CAPSTONE

Capstone: From Concept to Performance Diagnosis

30 min

Overview

This capstone covers the full arc of the course: from the structure of a transformer block, through attention variants and expert routing, to performance profiling and correctness validation.

There are six questions below. Each tests a different core competency. You need to pass all of them.

Task 1 — Dense Transformer Block

A dense transformer block has a specific internal structure. You should be able to name every phase in order and explain what each one does. The pattern is: two sub-blocks (attention and FFN), each wrapped in normalization and a residual connection.
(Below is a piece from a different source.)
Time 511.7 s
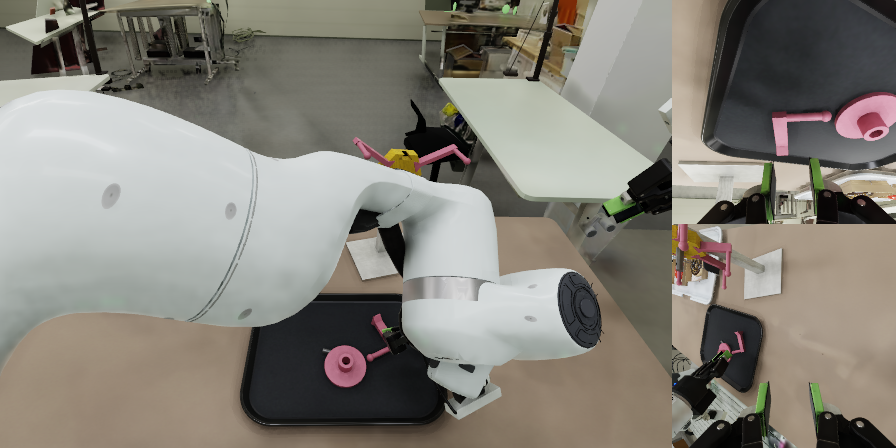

Task 2 — MoE Expert Selection

A Mixture-of-Experts layer replaces the dense FFN with a router and multiple expert FFNs. You should be able to explain how the router scores experts, how top-k selection works, and how the selected expert outputs are combined.

Task 3 — Positional Information in Attention

Transformers have no inherent notion of position. You should be able to explain how positional information enters the attention computation — whether through absolute embeddings, relative encodings, or rotary position embeddings (RoPE) — and why it matters for the model to know token order.

Task 4 — Prefill vs Decode

Inference has two distinct phases with different computational characteristics. You should be able to explain what happens during prefill versus decode, why they have different bottlenecks, and how batch size (number of tokens processed at once) determines whether the system is compute-bound or memory-bound.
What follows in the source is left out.